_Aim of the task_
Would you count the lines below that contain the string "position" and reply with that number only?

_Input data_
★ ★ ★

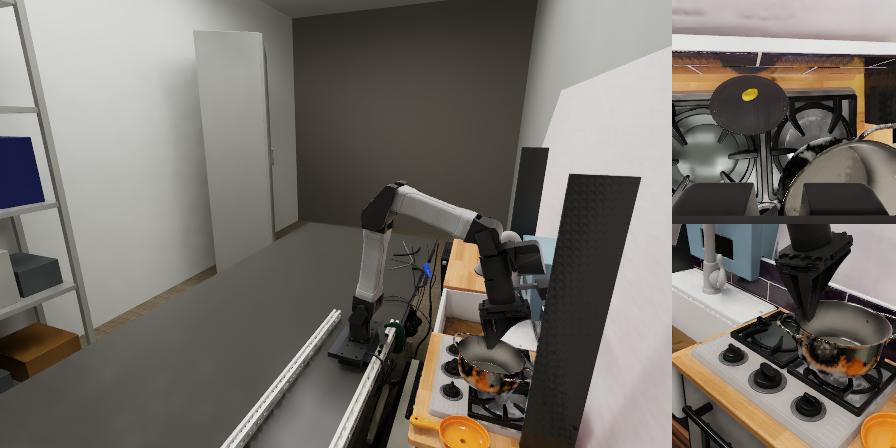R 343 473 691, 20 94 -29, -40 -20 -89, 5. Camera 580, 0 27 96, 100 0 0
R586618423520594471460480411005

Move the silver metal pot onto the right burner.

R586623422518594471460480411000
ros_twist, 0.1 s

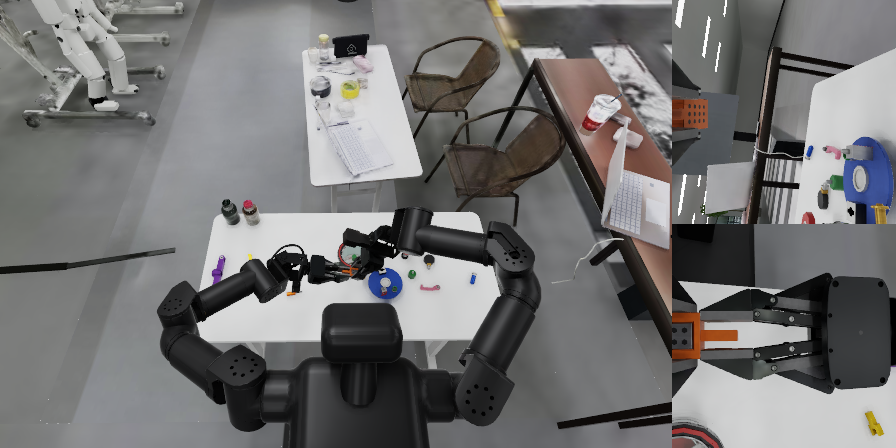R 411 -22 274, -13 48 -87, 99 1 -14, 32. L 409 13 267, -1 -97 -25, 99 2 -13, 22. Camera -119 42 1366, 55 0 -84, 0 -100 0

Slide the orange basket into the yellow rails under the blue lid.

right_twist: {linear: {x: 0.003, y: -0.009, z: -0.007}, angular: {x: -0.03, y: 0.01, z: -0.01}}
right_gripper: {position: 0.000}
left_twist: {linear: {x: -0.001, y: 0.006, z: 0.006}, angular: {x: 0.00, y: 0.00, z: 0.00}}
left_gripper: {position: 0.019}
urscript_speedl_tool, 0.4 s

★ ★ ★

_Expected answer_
2